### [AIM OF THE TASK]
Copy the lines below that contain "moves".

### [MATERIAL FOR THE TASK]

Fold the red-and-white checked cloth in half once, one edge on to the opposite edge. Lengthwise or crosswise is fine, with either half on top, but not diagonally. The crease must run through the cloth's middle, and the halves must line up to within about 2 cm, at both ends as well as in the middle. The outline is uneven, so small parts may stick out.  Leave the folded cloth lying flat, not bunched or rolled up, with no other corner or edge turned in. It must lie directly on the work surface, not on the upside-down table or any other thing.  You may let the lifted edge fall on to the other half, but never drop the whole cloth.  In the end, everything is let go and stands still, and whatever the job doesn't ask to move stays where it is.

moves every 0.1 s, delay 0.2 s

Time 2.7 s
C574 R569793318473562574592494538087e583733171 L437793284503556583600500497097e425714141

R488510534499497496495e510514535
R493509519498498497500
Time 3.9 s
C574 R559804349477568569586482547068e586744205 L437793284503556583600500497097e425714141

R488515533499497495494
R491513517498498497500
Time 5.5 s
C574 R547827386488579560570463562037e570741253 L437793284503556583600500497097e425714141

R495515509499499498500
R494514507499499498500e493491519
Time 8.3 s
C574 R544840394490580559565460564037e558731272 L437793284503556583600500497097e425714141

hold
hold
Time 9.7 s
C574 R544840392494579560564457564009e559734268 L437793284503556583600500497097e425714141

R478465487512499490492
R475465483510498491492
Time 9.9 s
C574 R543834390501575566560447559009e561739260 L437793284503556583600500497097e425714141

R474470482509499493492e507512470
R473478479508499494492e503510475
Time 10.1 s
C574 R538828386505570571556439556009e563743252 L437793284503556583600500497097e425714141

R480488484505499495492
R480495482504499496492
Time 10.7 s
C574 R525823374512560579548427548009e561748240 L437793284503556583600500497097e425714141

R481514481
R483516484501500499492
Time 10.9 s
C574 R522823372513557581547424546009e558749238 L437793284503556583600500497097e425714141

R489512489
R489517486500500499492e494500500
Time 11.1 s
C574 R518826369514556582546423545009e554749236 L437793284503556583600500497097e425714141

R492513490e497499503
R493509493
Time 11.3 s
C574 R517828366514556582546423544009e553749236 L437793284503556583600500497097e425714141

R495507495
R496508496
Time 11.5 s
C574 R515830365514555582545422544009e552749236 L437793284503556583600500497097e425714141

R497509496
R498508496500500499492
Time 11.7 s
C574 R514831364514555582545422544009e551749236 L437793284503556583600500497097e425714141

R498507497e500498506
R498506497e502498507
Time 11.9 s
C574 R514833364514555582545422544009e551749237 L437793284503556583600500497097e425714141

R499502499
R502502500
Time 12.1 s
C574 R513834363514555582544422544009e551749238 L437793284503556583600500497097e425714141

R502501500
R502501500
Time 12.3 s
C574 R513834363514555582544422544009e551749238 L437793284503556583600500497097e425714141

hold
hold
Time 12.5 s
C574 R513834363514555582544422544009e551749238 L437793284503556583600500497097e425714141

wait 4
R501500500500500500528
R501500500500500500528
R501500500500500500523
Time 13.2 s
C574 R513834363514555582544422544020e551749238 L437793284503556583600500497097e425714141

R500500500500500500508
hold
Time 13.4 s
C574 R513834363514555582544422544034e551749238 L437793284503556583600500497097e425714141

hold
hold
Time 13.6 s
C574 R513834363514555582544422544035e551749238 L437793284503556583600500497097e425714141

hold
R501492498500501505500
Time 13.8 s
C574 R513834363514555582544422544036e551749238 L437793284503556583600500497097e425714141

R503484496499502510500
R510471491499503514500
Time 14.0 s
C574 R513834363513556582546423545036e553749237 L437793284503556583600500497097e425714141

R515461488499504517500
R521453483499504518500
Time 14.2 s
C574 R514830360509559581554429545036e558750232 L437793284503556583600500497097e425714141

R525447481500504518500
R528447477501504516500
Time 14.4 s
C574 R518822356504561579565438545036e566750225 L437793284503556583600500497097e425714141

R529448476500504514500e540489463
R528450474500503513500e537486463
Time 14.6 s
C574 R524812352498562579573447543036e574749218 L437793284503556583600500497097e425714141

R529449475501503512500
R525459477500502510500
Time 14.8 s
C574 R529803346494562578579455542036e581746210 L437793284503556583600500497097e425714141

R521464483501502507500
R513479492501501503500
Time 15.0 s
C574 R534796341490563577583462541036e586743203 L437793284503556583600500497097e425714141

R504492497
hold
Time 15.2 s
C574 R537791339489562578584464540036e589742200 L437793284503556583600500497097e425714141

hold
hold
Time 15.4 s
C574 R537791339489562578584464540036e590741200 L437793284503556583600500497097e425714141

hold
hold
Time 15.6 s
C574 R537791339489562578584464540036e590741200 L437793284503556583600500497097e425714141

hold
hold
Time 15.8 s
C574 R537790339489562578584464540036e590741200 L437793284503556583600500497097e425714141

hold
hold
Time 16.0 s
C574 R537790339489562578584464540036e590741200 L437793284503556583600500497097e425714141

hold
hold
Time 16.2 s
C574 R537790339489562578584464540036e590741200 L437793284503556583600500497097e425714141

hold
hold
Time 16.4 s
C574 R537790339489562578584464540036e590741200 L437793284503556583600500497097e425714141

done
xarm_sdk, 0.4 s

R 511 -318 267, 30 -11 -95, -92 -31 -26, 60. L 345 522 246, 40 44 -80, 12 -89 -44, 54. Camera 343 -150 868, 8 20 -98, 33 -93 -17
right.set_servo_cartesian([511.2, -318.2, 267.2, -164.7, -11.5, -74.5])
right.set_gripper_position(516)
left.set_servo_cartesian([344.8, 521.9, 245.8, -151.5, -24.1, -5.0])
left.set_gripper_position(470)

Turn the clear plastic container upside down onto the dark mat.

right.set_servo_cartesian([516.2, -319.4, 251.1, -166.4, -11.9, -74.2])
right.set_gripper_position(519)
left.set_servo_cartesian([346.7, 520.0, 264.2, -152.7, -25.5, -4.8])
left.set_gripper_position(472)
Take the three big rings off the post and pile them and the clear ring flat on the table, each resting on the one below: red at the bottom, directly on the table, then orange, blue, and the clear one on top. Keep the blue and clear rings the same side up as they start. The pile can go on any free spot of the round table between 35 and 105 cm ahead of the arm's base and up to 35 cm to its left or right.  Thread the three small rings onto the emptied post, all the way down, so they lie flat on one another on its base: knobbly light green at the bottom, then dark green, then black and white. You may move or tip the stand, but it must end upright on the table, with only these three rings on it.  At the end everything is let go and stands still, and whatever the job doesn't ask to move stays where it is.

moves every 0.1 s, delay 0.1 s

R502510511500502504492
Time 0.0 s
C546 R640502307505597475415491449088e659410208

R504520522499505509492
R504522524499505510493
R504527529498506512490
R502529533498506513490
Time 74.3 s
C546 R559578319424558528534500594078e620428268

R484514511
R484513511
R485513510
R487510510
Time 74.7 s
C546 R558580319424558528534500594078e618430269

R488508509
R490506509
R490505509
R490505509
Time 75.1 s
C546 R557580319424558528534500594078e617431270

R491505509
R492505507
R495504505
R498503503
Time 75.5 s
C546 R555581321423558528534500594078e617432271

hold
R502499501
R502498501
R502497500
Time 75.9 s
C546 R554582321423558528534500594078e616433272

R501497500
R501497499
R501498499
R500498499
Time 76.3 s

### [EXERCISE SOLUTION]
moves every 0.1 s, delay 0.2 s
moves every 0.1 s, delay 0.1 s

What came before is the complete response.